We begin with Polanyi’s saying: ‘We know more than we can say’.  One of Polanyi’s examples is the way we recognize someone’s face.   We can perhaps describe the eyes, the nose, the shape of the mouth, whether the hair is covering the forehead and so on.   But to focus on these particulars means that we lose the face.  We recognize someone’s face by ‘indwelling’ the subsidiary particulars - in other words we allow ourselves to be tacitly aware of the shape of the eyes,  the frown on the forehead and so on, as we concentrate on their joint focal and integrated meaning  -  the face of the person.

The structure of tacit knowing is therefore this: we attend from subsidiary knowledge, such as the features of the face, of which we are tacitly aware, towards their joint meaning, namely the face itself.  All thought contains components of which we are subsidiarily aware as we focus on the meaning to which they point.  Tacit knowing, Polanyi maintains, has this from-to structure.

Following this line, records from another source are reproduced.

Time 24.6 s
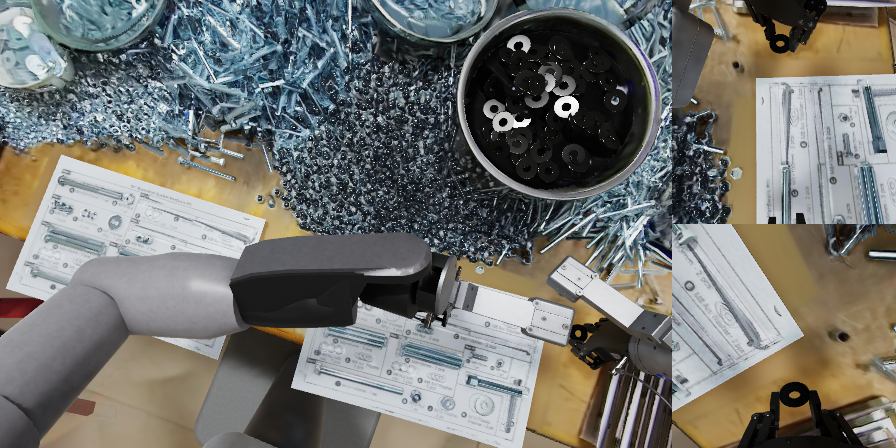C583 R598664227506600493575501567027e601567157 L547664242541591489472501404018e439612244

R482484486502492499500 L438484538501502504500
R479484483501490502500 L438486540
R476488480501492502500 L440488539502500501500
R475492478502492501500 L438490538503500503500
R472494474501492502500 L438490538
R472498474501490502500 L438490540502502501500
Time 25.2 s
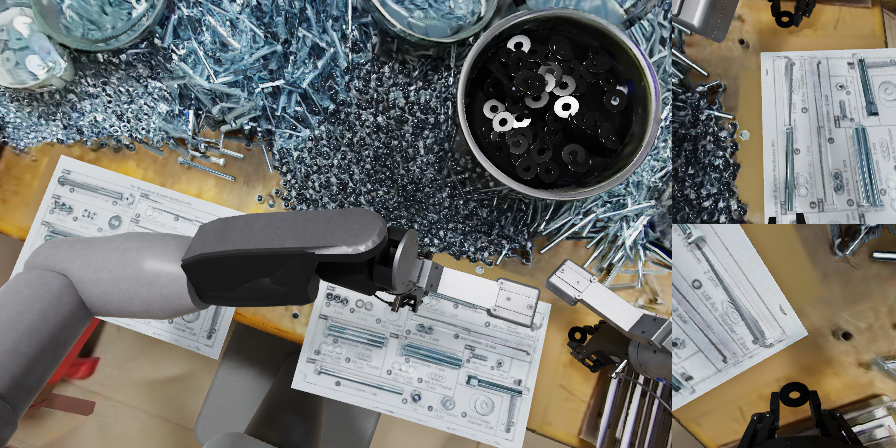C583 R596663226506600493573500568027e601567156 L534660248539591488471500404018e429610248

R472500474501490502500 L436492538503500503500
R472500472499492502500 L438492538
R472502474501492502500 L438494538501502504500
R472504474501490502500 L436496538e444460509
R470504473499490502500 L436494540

And this is what is going on when we make a discovery.  We attend from tacit awareness of subsidiary clues to focal awareness of their joint meaning.

Polanyi uses the word ‘indwelling’ to describe this process.   We indwell the subsidiary tacit awareness in order to concentrate on the focal awareness.  To put it another way - knowledge is not about detachment, but about engagement:  knowledge comes by participation.   For example, a blind man is probing the inside of a cave with his stick.    The stick explores the cracks and crevices in the wall and when this is going on, the other end of the stick is pressing on his hand.  If the man focuses on his hand, all he will feel is the pressure on the hand.   But if he allows himself to be subsidiarily aware of the feelings in his hand, he can focus on the other end of the stick, and he will then understand something of the structure of the cave.   He ‘indwells’ the stick; he is subsidiarily aware in a tacit way of the pressures on his hand; he is focally aware of the walls of the cave.

So all our knowledge, Polanyi argues, has this from-to structure.  We are tacitly aware in our bodies of a knowledge that we cannot fully articulate.  We know more than we can tell.  But these subsidiary clues bear on our task as we strive to become focally aware of concepts that give these clues their joint meaning in which truth emerges. That emerging truth is mediated through our tacit awareness.  We attend from our bodies to the world around us. Science research has been described as being ‘on the knife edge’ between nagging ignorance on the one hand and tacit understanding on the other.  We know there is something more to discover, but we cannot say what it is.  At the heart of all science there remains the element of tacit personal judgement based on our skills.  Knowledge therefore always has a personal component, and points towards a transcendent truth.

  1. Levels of reality and dual control

Polanyi sometimes gives the example of a spoken literary composition. If we attend away from the sounds the speaker is making, we can focus on the words; attend away from the words, we can focus on sentences; attend away from the sentences, and you will focus on the meaning I as the speaker am trying to convey.   We are tacitly aware of one level as we focally attend to another level of meaning.  There are thus these different levels of activity: voice, words, sentences, style, and literary composition.  Each level has its own rules.   And each level is subject to dual control. In other words, sentences are controlled both by the words of which they are composed, and also by the style to which they contribute.

Polanyi uses this concept of dual control in his response to the reductionism of some life-sciences.[13] He argues that living beings operate at more than one level.   At one level they are like a machine, subject to the constraints of physics and chemistry for its construction.  But a machine is also subject to the constraints of a higher level:  namely the purpose for which the machine is constructed.  Physics and chemistry have no knowledge of the operational principles of machines.

In an analogous way, the DNA molecule in a living being cannot exist without physical properties and the constraints of physics and chemistry. However, for the DNA molecule to act as a code, the information contained in it is not reducible to the laws of physics and chemistry. That information is a property constrained by a higher-level ordering principle.

Knowledge, which has the from-to structure of subsidiary and focal awareness, works within hierarchical levels of reality and of understanding.  That of which we are subsidiarily aware points beyond itself to a higher level of reality that gives it meaning.  Herein is transcendence.  So, as Polanyi puts it:

living beings are possessed of intelligence…which controls and directs the operations of their sensory-motor faculties…But the principle of intelligence is not the ultimate principle or the highest level in the hierarchy governing the functioning of living beings, just as the sensory-motor levels of life leave themselves open to the control of intelligence, so the principle of intelligence leaves its powers open to the still higher principles of responsible choice.  Human beings exercise responsibilities within a social setting and a framework of obligations which transcend the principle of intelligence.[14]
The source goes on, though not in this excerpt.